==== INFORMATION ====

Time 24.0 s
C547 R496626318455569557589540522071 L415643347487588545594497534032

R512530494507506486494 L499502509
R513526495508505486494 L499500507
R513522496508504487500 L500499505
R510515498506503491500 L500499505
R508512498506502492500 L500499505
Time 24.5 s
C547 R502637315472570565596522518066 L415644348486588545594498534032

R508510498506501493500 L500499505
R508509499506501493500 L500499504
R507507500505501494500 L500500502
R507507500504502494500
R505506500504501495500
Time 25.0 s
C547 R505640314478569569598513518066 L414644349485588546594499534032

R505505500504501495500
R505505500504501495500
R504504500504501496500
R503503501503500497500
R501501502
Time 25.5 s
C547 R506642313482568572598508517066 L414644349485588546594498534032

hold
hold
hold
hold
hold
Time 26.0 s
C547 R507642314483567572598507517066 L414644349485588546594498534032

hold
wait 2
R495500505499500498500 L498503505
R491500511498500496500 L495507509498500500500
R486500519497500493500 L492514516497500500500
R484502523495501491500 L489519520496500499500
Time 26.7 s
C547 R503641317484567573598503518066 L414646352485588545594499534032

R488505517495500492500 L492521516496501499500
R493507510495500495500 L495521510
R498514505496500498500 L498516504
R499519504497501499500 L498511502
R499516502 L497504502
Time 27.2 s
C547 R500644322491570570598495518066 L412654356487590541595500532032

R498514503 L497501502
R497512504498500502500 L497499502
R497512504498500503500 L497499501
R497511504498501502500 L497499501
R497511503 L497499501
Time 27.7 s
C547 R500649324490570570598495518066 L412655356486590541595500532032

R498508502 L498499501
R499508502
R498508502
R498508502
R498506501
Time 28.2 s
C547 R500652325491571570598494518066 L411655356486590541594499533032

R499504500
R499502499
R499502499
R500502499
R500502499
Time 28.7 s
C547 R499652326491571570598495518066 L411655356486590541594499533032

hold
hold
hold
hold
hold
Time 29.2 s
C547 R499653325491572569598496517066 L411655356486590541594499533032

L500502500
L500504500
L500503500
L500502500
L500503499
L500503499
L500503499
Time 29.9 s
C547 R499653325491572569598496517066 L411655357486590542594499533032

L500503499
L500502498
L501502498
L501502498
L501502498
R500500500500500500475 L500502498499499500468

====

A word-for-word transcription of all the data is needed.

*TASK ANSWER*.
Time 24.0 s
C547 R496626318455569557589540522071 L415643347487588545594497534032

R512530494507506486494 L499502509
R513526495508505486494 L499500507
R513522496508504487500 L500499505
R510515498506503491500 L500499505
R508512498506502492500 L500499505
Time 24.5 s
C547 R502637315472570565596522518066 L415644348486588545594498534032

R508510498506501493500 L500499505
R508509499506501493500 L500499504
R507507500505501494500 L500500502
R507507500504502494500
R505506500504501495500
Time 25.0 s
C547 R505640314478569569598513518066 L414644349485588546594499534032

R505505500504501495500
R505505500504501495500
R504504500504501496500
R503503501503500497500
R501501502
Time 25.5 s
C547 R506642313482568572598508517066 L414644349485588546594498534032

hold
hold
hold
hold
hold
Time 26.0 s
C547 R507642314483567572598507517066 L414644349485588546594498534032

hold
wait 2
R495500505499500498500 L498503505
R491500511498500496500 L495507509498500500500
R486500519497500493500 L492514516497500500500
R484502523495501491500 L489519520496500499500
Time 26.7 s
C547 R503641317484567573598503518066 L414646352485588545594499534032

R488505517495500492500 L492521516496501499500
R493507510495500495500 L495521510
R498514505496500498500 L498516504
R499519504497501499500 L498511502
R499516502 L497504502
Time 27.2 s
C547 R500644322491570570598495518066 L412654356487590541595500532032

R498514503 L497501502
R497512504498500502500 L497499502
R497512504498500503500 L497499501
R497511504498501502500 L497499501
R497511503 L497499501
Time 27.7 s
C547 R500649324490570570598495518066 L412655356486590541595500532032

R498508502 L498499501
R499508502
R498508502
R498508502
R498506501
Time 28.2 s
C547 R500652325491571570598494518066 L411655356486590541594499533032

R499504500
R499502499
R499502499
R500502499
R500502499
Time 28.7 s
C547 R499652326491571570598495518066 L411655356486590541594499533032

hold
hold
hold
hold
hold
Time 29.2 s
C547 R499653325491572569598496517066 L411655356486590541594499533032

L500502500
L500504500
L500503500
L500502500
L500503499
L500503499
L500503499
Time 29.9 s
C547 R499653325491572569598496517066 L411655357486590542594499533032

L500503499
L500502498
L501502498
L501502498
L501502498
R500500500500500500475 L500502498499499500468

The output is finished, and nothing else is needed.